Let us now learn how to find positive factors and multiples of a number.

**Finding factors of a prime number**

There are always only 2 factors of a prime number. The first factor is 1, and the other factor is the number itself. A prime number is a number that is divisible only by 1 or the number itself, and so, it has only 2 factors.

**Finding factors of a composite number**

There are always more than 2 factors of any given composite number. There are several ways to find factors of a number. Let us take a number 72 and try to find the factors of it using different methods.

**Factors of 72**

**Pair Factorization method**

In this method, we start from 1 and then see which number should be multiplied by it to get the result 72. So we write as,

1 x 72 = 72

Then, we take the number 2 and check if 72 is divisible by 2. If yes, then find out which number should be multiplied to 2 to get 72. So we get,

2 x 36 = 72

Then we take the next number, 3 and follow the same process. So, we get,

3 x 24 = 72

Then we take the next number, 4 and follow the same process. So, we get,

4 x 18 = 72

Then we take the next number, 5, but we find that 72 is not exactly divisible by 5. So we skip 5 and take the next number 6. 72 is divisible by 6. So, we get,

6 x 12 = 72

Then we take 7, but 72 is not divisible by 7. Then, take 8. 72 is divisible by 8. So, we get,

8 x 9 = 72

Then the next number is 9. But we can see above that 9 is already taken while writing 8×9. So, we will stop here. We do not need to take any number further.

Hence, the pair factors of 72 are:

1 and 72, 2 and 36, 3 and 24, 4 and 18, 6 and 12, 8 and 9.

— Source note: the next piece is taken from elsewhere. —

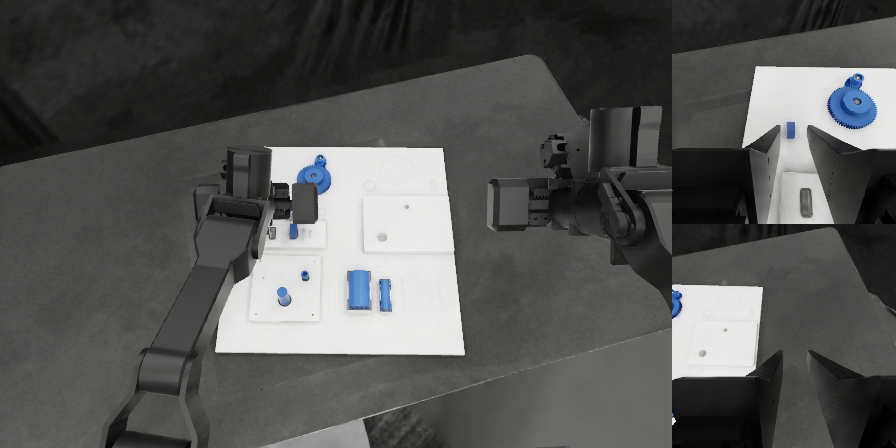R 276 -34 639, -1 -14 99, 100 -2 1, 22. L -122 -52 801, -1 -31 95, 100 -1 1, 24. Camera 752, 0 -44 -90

We can also say that the factors of 72 are 1, 2, 3, 4, 6, 8, 9, 12, 18, 24, 36 and 72

**Prime factorization method**

In the prime factorization method, we only find the factors which are prime.

For example, **factors of 72:**

Here, first, we write 72 and then divide it by the 1st possible prime number. The 1st prime number is 2, and since 72 is divisible by 2, we start with 2. 72/2 = 36. So, we write 36 below 72 and then again take a prime number which can divide 36. We choose 2. 36/2 = 18. So we write 18 below 36.

Then again, divide 18 by any prime number. We choose 2. 18/2 = 9. So we write 9 below 18. Then again, divide 9 by any prime number. Here 2 is not possible, and so we choose 3. 9/3 = 3. So we write 3 below 9. Now we got 3 at the end, which is a prime number itself. So, we can stop factoring here.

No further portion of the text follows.